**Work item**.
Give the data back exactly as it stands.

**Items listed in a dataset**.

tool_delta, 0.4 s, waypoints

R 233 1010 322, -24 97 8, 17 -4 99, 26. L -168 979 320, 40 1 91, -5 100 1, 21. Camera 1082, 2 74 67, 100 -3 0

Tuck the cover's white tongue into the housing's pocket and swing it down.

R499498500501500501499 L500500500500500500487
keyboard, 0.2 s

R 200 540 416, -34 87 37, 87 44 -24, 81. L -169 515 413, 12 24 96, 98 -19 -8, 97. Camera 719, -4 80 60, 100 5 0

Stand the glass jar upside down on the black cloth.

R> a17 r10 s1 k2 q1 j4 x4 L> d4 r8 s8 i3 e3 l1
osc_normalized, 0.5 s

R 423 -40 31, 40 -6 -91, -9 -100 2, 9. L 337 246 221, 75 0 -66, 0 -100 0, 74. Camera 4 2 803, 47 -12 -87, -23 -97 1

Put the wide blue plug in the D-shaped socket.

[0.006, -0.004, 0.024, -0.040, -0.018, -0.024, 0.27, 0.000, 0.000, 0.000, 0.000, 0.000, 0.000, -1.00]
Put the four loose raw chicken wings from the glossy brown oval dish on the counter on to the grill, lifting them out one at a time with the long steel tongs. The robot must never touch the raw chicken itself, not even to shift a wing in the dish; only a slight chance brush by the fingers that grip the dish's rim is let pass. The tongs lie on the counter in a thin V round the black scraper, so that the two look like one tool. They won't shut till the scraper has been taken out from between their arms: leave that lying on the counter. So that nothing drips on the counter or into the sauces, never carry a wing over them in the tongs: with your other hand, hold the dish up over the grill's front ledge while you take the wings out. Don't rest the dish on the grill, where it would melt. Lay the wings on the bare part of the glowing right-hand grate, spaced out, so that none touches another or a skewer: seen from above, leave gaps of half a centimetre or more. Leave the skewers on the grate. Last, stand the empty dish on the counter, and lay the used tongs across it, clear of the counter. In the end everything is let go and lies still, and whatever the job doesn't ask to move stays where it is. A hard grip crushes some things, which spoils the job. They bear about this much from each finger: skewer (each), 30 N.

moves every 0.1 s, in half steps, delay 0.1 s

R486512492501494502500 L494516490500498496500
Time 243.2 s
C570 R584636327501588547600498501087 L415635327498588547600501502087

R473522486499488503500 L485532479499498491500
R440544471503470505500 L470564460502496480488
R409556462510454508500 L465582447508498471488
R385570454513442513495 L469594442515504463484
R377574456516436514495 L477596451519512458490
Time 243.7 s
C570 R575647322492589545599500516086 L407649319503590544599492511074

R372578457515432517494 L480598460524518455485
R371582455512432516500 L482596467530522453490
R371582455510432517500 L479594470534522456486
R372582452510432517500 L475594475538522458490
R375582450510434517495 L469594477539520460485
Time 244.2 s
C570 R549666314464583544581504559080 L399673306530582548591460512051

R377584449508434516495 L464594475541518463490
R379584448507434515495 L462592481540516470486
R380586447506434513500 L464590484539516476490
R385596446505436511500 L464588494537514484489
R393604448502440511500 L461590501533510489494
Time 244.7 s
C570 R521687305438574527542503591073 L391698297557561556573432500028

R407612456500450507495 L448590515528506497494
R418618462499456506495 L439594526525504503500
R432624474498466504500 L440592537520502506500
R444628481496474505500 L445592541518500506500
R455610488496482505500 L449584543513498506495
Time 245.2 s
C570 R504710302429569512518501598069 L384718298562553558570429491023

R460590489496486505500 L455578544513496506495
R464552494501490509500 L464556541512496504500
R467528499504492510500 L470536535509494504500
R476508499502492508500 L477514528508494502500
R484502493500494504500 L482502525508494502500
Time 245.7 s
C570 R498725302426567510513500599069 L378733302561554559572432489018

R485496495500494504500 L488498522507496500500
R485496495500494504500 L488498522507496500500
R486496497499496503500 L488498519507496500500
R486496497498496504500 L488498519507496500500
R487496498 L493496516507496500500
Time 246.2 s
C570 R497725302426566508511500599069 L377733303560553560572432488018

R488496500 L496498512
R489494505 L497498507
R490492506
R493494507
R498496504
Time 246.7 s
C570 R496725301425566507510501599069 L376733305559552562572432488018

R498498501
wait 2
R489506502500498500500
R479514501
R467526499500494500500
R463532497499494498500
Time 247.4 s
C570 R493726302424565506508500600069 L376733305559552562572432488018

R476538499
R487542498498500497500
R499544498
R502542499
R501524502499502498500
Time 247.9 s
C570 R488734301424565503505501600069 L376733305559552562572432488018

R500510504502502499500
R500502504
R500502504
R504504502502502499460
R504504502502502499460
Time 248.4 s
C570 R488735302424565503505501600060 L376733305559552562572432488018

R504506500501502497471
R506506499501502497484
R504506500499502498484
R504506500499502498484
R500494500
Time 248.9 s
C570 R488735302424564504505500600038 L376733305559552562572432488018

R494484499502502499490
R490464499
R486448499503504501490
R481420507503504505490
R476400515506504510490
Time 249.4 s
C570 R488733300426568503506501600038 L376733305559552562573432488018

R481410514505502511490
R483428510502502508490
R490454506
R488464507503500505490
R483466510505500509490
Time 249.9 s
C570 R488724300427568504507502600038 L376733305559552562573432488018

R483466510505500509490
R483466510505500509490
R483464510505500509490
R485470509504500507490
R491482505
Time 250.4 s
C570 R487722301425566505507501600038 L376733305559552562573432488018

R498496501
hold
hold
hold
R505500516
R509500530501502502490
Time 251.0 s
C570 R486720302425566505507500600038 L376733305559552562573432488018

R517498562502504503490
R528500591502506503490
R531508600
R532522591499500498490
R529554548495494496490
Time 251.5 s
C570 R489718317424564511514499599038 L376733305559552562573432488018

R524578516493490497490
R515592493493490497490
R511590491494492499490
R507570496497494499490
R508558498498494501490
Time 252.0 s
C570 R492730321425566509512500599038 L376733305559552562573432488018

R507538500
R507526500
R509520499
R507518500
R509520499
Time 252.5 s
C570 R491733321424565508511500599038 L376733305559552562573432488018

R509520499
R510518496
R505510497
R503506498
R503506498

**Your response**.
tool_delta, 0.4 s, waypoints

R 233 1010 322, -24 97 8, 17 -4 99, 26. L -168 979 320, 40 1 91, -5 100 1, 21. Camera 1082, 2 74 67, 100 -3 0

Tuck the cover's white tongue into the housing's pocket and swing it down.

R499498500501500501499 L500500500500500500487
keyboard, 0.2 s

R 200 540 416, -34 87 37, 87 44 -24, 81. L -169 515 413, 12 24 96, 98 -19 -8, 97. Camera 719, -4 80 60, 100 5 0

Stand the glass jar upside down on the black cloth.

R> a17 r10 s1 k2 q1 j4 x4 L> d4 r8 s8 i3 e3 l1
osc_normalized, 0.5 s

R 423 -40 31, 40 -6 -91, -9 -100 2, 9. L 337 246 221, 75 0 -66, 0 -100 0, 74. Camera 4 2 803, 47 -12 -87, -23 -97 1

Put the wide blue plug in the D-shaped socket.

[0.006, -0.004, 0.024, -0.040, -0.018, -0.024, 0.27, 0.000, 0.000, 0.000, 0.000, 0.000, 0.000, -1.00]
Put the four loose raw chicken wings from the glossy brown oval dish on the counter on to the grill, lifting them out one at a time with the long steel tongs. The robot must never touch the raw chicken itself, not even to shift a wing in the dish; only a slight chance brush by the fingers that grip the dish's rim is let pass. The tongs lie on the counter in a thin V round the black scraper, so that the two look like one tool. They won't shut till the scraper has been taken out from between their arms: leave that lying on the counter. So that nothing drips on the counter or into the sauces, never carry a wing over them in the tongs: with your other hand, hold the dish up over the grill's front ledge while you take the wings out. Don't rest the dish on the grill, where it would melt. Lay the wings on the bare part of the glowing right-hand grate, spaced out, so that none touches another or a skewer: seen from above, leave gaps of half a centimetre or more. Leave the skewers on the grate. Last, stand the empty dish on the counter, and lay the used tongs across it, clear of the counter. In the end everything is let go and lies still, and whatever the job doesn't ask to move stays where it is. A hard grip crushes some things, which spoils the job. They bear about this much from each finger: skewer (each), 30 N.

moves every 0.1 s, in half steps, delay 0.1 s

R486512492501494502500 L494516490500498496500
Time 243.2 s
C570 R584636327501588547600498501087 L415635327498588547600501502087

R473522486499488503500 L485532479499498491500
R440544471503470505500 L470564460502496480488
R409556462510454508500 L465582447508498471488
R385570454513442513495 L469594442515504463484
R377574456516436514495 L477596451519512458490
Time 243.7 s
C570 R575647322492589545599500516086 L407649319503590544599492511074

R372578457515432517494 L480598460524518455485
R371582455512432516500 L482596467530522453490
R371582455510432517500 L479594470534522456486
R372582452510432517500 L475594475538522458490
R375582450510434517495 L469594477539520460485
Time 244.2 s
C570 R549666314464583544581504559080 L399673306530582548591460512051

R377584449508434516495 L464594475541518463490
R379584448507434515495 L462592481540516470486
R380586447506434513500 L464590484539516476490
R385596446505436511500 L464588494537514484489
R393604448502440511500 L461590501533510489494
Time 244.7 s
C570 R521687305438574527542503591073 L391698297557561556573432500028

R407612456500450507495 L448590515528506497494
R418618462499456506495 L439594526525504503500
R432624474498466504500 L440592537520502506500
R444628481496474505500 L445592541518500506500
R455610488496482505500 L449584543513498506495
Time 245.2 s
C570 R504710302429569512518501598069 L384718298562553558570429491023

R460590489496486505500 L455578544513496506495
R464552494501490509500 L464556541512496504500
R467528499504492510500 L470536535509494504500
R476508499502492508500 L477514528508494502500
R484502493500494504500 L482502525508494502500
Time 245.7 s
C570 R498725302426567510513500599069 L378733302561554559572432489018

R485496495500494504500 L488498522507496500500
R485496495500494504500 L488498522507496500500
R486496497499496503500 L488498519507496500500
R486496497498496504500 L488498519507496500500
R487496498 L493496516507496500500
Time 246.2 s
C570 R497725302426566508511500599069 L377733303560553560572432488018

R488496500 L496498512
R489494505 L497498507
R490492506
R493494507
R498496504
Time 246.7 s
C570 R496725301425566507510501599069 L376733305559552562572432488018

R498498501
wait 2
R489506502500498500500
R479514501
R467526499500494500500
R463532497499494498500
Time 247.4 s
C570 R493726302424565506508500600069 L376733305559552562572432488018

R476538499
R487542498498500497500
R499544498
R502542499
R501524502499502498500
Time 247.9 s
C570 R488734301424565503505501600069 L376733305559552562572432488018

R500510504502502499500
R500502504
R500502504
R504504502502502499460
R504504502502502499460
Time 248.4 s
C570 R488735302424565503505501600060 L376733305559552562572432488018

R504506500501502497471
R506506499501502497484
R504506500499502498484
R504506500499502498484
R500494500
Time 248.9 s
C570 R488735302424564504505500600038 L376733305559552562572432488018

R494484499502502499490
R490464499
R486448499503504501490
R481420507503504505490
R476400515506504510490
Time 249.4 s
C570 R488733300426568503506501600038 L376733305559552562573432488018

R481410514505502511490
R483428510502502508490
R490454506
R488464507503500505490
R483466510505500509490
Time 249.9 s
C570 R488724300427568504507502600038 L376733305559552562573432488018

R483466510505500509490
R483466510505500509490
R483464510505500509490
R485470509504500507490
R491482505
Time 250.4 s
C570 R487722301425566505507501600038 L376733305559552562573432488018

R498496501
hold
hold
hold
R505500516
R509500530501502502490
Time 251.0 s
C570 R486720302425566505507500600038 L376733305559552562573432488018

R517498562502504503490
R528500591502506503490
R531508600
R532522591499500498490
R529554548495494496490
Time 251.5 s
C570 R489718317424564511514499599038 L376733305559552562573432488018

R524578516493490497490
R515592493493490497490
R511590491494492499490
R507570496497494499490
R508558498498494501490
Time 252.0 s
C570 R492730321425566509512500599038 L376733305559552562573432488018

R507538500
R507526500
R509520499
R507518500
R509520499
Time 252.5 s
C570 R491733321424565508511500599038 L376733305559552562573432488018

R509520499
R510518496
R505510497
R503506498
R503506498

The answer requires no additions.